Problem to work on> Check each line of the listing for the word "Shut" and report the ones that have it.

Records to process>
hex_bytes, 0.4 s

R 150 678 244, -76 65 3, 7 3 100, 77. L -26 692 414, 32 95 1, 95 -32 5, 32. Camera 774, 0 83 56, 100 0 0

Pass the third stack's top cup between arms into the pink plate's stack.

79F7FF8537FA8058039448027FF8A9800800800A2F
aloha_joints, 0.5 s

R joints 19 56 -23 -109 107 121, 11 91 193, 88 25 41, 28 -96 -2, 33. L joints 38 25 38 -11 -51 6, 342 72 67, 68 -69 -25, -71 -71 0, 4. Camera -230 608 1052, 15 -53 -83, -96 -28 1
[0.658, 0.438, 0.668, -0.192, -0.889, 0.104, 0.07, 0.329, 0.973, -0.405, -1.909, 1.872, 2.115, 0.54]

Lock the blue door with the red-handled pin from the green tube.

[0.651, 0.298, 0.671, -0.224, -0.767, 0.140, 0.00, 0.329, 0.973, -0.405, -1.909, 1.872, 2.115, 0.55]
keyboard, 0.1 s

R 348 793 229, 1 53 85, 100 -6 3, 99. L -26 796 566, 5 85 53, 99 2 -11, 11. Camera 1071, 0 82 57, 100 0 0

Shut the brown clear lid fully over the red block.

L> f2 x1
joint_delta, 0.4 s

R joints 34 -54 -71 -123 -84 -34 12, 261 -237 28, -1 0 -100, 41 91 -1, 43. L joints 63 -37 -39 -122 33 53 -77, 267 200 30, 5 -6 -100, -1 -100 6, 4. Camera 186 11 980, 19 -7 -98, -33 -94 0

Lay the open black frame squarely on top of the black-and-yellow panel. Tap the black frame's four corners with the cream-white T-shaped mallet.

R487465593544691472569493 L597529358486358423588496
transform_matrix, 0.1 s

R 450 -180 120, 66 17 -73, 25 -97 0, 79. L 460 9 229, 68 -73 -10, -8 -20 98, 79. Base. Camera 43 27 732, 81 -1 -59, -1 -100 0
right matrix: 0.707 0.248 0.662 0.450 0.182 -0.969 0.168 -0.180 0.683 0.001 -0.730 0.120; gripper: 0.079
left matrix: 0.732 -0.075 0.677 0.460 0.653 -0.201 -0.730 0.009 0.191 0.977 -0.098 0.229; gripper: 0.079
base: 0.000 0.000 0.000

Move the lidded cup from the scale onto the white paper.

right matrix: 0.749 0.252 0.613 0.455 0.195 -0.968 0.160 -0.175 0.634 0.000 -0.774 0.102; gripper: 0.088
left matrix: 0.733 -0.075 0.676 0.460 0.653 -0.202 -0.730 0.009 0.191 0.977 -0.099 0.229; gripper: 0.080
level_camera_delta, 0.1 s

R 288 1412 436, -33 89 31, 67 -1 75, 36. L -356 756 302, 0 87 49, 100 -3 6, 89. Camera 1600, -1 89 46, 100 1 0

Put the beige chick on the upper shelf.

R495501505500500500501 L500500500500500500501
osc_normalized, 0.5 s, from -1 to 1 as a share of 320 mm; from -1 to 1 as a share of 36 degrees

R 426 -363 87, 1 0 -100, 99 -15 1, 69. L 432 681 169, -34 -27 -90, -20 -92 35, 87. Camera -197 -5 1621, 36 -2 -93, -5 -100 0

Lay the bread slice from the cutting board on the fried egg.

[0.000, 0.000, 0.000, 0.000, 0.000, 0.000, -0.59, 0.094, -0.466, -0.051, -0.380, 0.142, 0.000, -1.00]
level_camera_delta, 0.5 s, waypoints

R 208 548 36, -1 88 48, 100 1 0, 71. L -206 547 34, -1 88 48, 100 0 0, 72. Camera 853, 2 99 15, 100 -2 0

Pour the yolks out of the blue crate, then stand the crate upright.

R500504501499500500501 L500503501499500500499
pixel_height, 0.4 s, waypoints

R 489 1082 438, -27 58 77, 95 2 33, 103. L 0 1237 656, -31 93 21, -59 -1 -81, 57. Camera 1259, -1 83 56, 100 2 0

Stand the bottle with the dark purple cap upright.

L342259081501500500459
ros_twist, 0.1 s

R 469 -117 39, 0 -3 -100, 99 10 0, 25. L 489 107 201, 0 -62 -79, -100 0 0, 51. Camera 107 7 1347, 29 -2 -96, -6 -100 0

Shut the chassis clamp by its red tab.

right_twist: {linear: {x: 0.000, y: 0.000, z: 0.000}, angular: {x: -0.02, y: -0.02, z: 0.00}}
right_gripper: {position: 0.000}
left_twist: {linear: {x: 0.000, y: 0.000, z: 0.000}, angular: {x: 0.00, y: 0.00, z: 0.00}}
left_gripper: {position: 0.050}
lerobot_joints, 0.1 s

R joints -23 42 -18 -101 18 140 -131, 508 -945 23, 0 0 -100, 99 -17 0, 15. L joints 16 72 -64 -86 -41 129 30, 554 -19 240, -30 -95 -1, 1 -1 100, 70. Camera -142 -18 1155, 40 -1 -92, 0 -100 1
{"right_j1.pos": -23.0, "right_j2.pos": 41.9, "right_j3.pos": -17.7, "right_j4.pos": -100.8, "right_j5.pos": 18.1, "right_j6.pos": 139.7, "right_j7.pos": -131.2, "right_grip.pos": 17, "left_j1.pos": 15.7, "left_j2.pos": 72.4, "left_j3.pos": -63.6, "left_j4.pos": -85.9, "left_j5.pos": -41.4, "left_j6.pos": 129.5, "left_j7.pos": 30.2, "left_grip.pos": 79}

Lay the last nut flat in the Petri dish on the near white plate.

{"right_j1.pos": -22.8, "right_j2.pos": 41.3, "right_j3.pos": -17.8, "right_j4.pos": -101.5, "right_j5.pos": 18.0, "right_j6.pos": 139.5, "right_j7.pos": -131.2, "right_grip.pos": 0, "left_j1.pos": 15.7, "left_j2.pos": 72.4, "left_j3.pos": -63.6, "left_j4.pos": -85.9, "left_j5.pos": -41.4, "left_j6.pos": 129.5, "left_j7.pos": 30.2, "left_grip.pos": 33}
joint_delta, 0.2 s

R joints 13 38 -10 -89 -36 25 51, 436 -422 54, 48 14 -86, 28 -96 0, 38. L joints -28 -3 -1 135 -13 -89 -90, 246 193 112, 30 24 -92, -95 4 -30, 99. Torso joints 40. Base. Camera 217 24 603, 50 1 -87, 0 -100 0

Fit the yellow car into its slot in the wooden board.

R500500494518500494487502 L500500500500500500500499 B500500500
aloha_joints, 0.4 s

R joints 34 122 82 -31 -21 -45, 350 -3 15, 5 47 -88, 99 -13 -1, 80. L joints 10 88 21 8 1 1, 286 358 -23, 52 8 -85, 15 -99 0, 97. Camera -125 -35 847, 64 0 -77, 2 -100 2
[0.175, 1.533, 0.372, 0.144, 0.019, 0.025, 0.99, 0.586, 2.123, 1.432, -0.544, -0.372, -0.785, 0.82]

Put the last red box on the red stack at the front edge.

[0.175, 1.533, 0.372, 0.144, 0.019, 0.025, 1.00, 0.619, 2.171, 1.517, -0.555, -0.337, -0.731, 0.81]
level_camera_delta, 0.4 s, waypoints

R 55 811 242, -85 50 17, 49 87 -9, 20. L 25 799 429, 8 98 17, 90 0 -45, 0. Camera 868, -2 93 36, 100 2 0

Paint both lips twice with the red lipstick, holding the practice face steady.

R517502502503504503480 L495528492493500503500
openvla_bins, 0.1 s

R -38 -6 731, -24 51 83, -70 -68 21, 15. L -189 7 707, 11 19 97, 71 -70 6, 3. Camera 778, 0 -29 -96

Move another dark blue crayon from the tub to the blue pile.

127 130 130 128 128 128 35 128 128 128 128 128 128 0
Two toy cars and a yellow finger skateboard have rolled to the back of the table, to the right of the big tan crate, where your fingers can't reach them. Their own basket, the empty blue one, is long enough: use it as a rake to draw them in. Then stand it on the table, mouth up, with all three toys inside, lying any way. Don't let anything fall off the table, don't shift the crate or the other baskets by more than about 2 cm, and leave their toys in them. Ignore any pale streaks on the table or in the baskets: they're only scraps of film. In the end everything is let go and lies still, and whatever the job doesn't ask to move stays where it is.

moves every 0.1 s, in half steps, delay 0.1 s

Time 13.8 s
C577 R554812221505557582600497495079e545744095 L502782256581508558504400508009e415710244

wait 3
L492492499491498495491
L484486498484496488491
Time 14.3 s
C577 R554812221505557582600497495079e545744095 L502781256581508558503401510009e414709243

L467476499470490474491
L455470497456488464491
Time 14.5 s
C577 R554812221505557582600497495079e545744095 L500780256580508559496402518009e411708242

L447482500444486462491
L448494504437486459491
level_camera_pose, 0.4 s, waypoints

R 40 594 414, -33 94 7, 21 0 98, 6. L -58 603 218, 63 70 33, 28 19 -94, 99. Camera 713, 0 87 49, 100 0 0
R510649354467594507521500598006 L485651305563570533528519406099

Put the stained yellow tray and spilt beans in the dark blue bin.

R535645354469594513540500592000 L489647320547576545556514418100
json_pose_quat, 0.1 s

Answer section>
Shut the brown clear lid fully over the red block.
Shut the chassis clamp by its red tab.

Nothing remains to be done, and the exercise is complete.